Once famously described as "orphan diseases, too small to be noticed, too small to be funded" in the Hollywood drama "Lorenzo's Oil," rare diseases are getting unprecedented attention today among drug manufacturers, who are ramping up research efforts and marketing new medicines that promise fuller lives for children and other patients with these heartbreaking conditions.
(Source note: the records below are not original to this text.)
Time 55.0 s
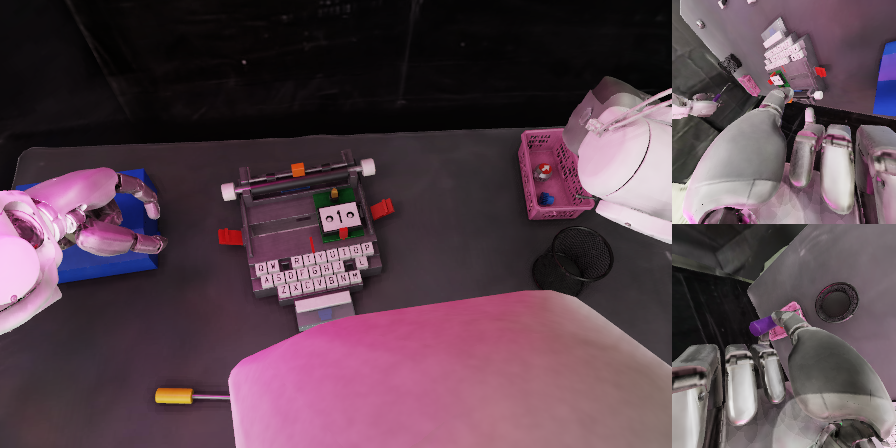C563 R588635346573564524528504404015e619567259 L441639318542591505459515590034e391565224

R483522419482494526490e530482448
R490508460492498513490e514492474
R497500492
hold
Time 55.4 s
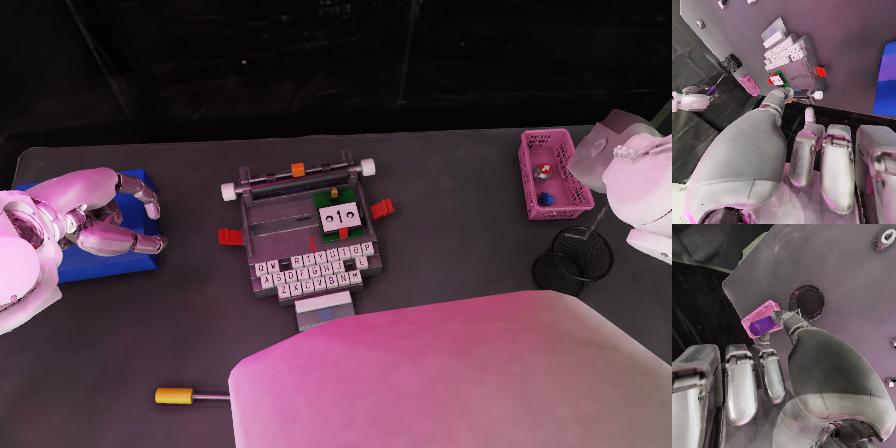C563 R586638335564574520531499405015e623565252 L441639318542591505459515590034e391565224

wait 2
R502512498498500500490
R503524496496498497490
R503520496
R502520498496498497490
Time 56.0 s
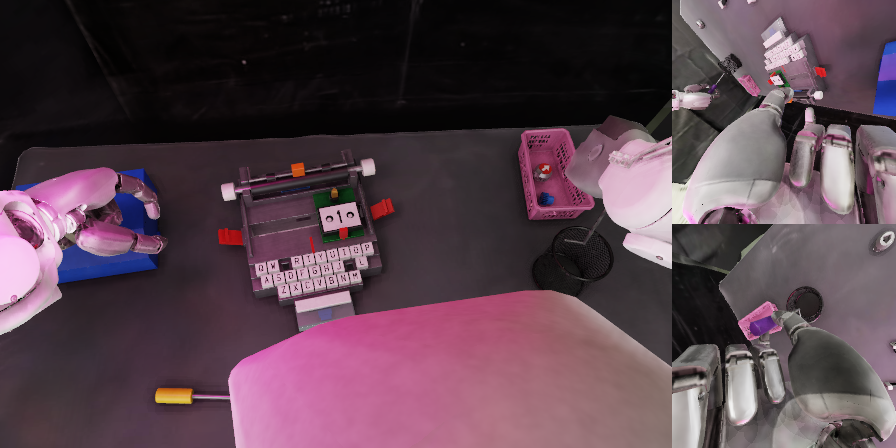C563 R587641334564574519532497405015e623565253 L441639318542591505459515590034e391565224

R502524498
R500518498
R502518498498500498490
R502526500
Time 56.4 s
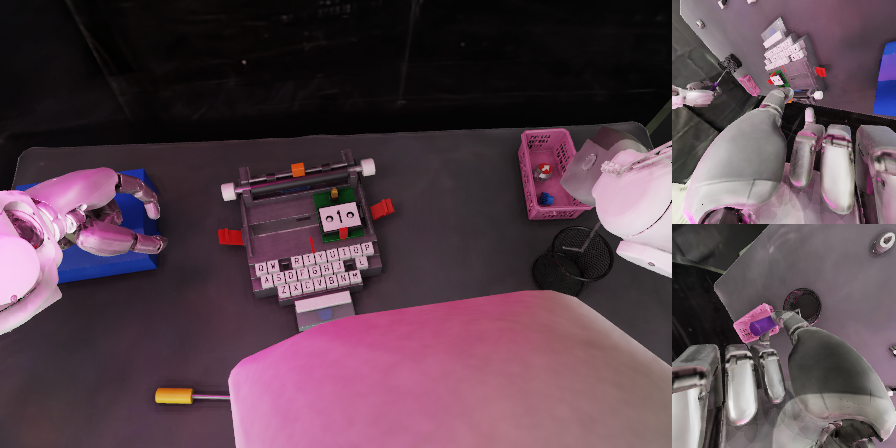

That's the finding of a major examination, published in the current edition of Chemical & Engineering News. C&EN is the weekly newsmagazine of the American Chemical Society, the world's largest scientific society, and reaches more than 138,000 scientists, policymakers, educators and others. Written by Senior Editor Lisa Jarvis after months of interviews with patients, parents, pharmaceutical industry officials and others, the story focuses on the status of new drugs for rare diseases. Those 7,000 conditions affect 200,000 patients or fewer.
Jarvis describes how a combination of factors coalesced to foster a renaissance in drug development for rare diseases. Smaller drug companies, for instance, have shown that it is possible to make big profits from sales of medicines for rare diseases, and larger companies have taken notice. Patient advocacy groups are another driving force. They are directly funding some research and drawing attention and dollars for research. Deeper insights into the genetics of rare diseases and federal legislation extending patent protection for treatments also have helped.